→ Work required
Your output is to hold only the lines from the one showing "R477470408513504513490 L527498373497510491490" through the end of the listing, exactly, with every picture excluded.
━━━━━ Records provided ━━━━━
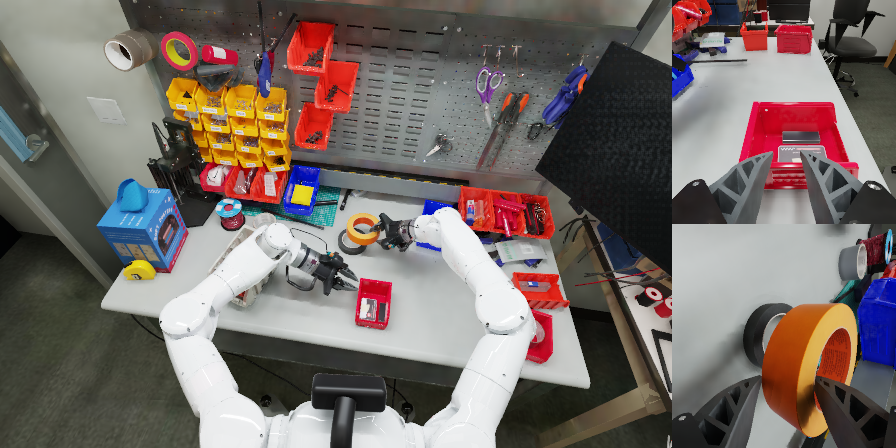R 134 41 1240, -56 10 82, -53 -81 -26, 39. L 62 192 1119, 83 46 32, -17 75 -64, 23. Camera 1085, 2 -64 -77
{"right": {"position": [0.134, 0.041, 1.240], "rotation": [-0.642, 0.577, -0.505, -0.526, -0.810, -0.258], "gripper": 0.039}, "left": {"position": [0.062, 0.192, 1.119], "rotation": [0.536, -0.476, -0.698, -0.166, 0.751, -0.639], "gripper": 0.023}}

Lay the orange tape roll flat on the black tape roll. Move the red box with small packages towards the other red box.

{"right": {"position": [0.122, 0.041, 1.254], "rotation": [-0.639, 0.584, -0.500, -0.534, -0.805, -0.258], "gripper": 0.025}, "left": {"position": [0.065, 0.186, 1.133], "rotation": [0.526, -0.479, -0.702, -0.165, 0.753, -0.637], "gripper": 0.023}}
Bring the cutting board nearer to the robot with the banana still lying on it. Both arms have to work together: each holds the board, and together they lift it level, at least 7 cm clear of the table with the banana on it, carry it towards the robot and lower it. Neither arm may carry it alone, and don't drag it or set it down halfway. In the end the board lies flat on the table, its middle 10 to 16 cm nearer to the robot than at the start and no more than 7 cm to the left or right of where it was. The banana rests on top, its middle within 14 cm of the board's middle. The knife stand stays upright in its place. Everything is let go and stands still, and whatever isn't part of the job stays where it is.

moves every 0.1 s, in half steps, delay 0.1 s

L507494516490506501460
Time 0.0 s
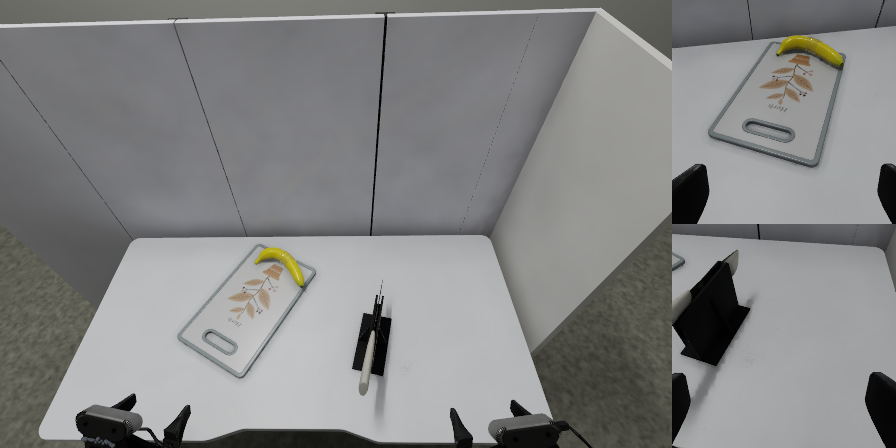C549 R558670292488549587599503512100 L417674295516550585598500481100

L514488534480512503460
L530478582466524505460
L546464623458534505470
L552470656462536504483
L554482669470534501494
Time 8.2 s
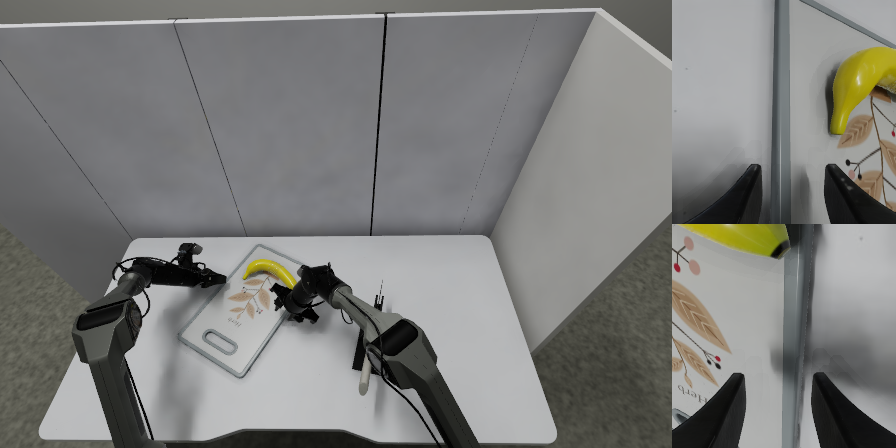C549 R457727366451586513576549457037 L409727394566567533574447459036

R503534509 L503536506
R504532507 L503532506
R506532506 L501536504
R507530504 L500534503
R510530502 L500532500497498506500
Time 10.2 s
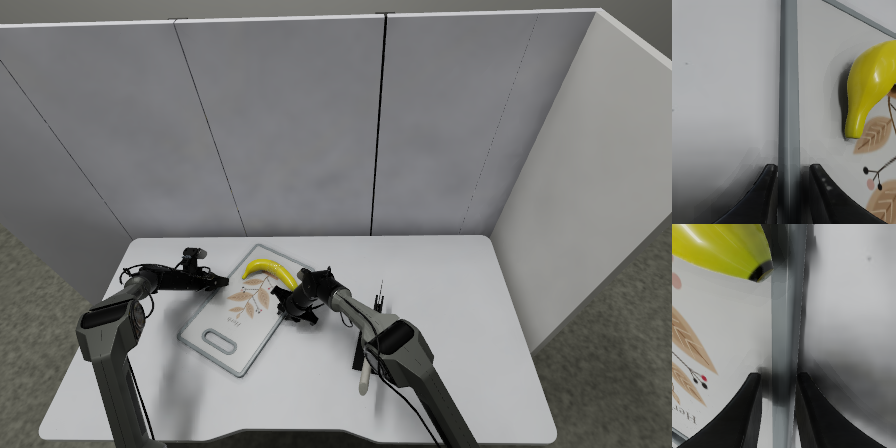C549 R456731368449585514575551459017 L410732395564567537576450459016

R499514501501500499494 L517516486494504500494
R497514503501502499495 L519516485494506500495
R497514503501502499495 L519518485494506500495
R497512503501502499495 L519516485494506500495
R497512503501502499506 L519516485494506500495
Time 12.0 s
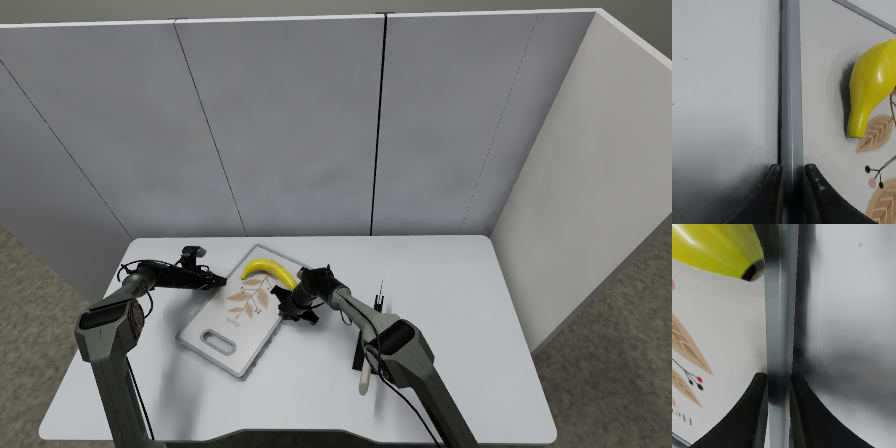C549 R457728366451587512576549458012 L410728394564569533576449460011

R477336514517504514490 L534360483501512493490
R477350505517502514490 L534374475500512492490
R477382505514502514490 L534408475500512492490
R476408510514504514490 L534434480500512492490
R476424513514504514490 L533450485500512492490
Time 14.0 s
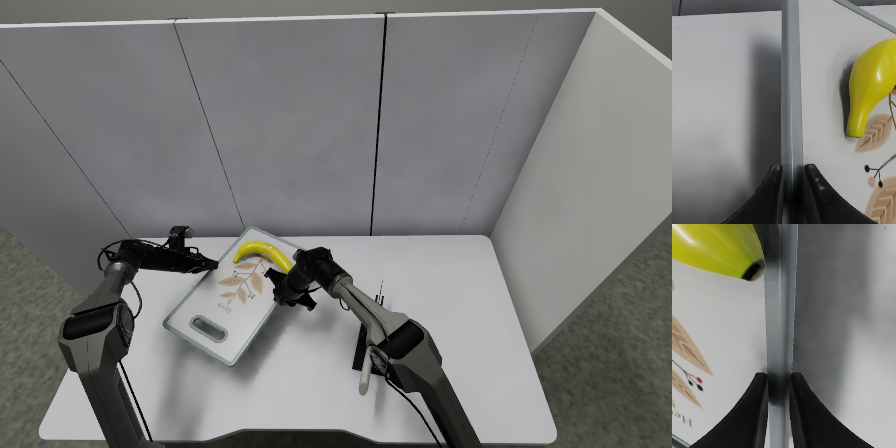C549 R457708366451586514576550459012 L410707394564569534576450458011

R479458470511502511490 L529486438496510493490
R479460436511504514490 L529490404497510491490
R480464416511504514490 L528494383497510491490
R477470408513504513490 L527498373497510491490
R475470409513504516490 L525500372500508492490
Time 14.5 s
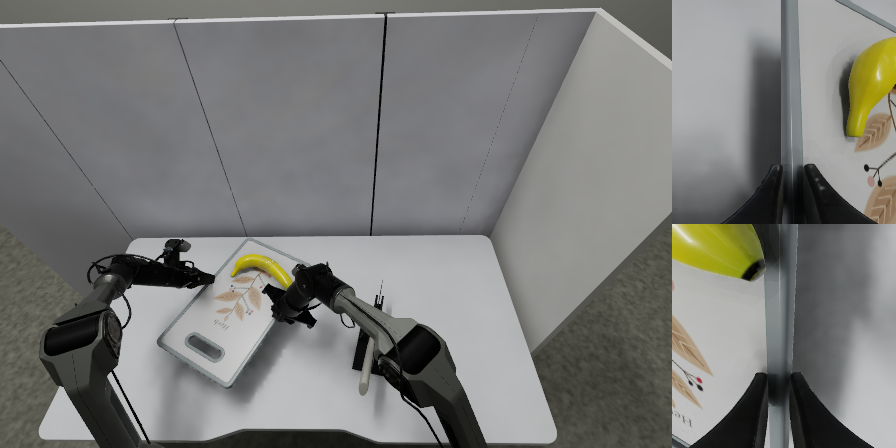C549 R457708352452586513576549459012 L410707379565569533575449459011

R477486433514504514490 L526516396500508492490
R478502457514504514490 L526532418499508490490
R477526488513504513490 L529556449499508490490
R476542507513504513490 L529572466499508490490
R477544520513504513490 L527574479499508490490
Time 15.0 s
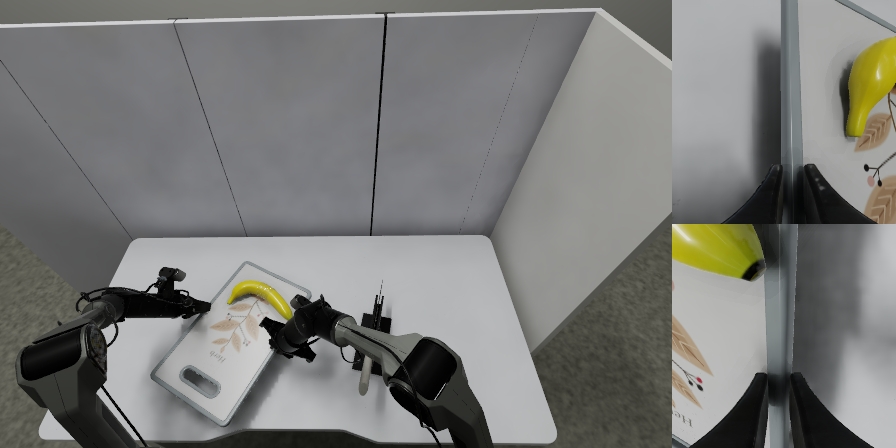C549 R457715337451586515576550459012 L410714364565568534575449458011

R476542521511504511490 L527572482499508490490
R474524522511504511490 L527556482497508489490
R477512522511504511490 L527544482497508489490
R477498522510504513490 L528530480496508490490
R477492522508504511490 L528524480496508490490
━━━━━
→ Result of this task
R477470408513504513490 L527498373497510491490
R475470409513504516490 L525500372500508492490
Time 14.5 s
C549 R457708352452586513576549459012 L410707379565569533575449459011

R477486433514504514490 L526516396500508492490
R478502457514504514490 L526532418499508490490
R477526488513504513490 L529556449499508490490
R476542507513504513490 L529572466499508490490
R477544520513504513490 L527574479499508490490
Time 15.0 s
C549 R457715337451586515576550459012 L410714364565568534575449458011

R476542521511504511490 L527572482499508490490
R474524522511504511490 L527556482497508489490
R477512522511504511490 L527544482497508489490
R477498522510504513490 L528530480496508490490
R477492522508504511490 L528524480496508490490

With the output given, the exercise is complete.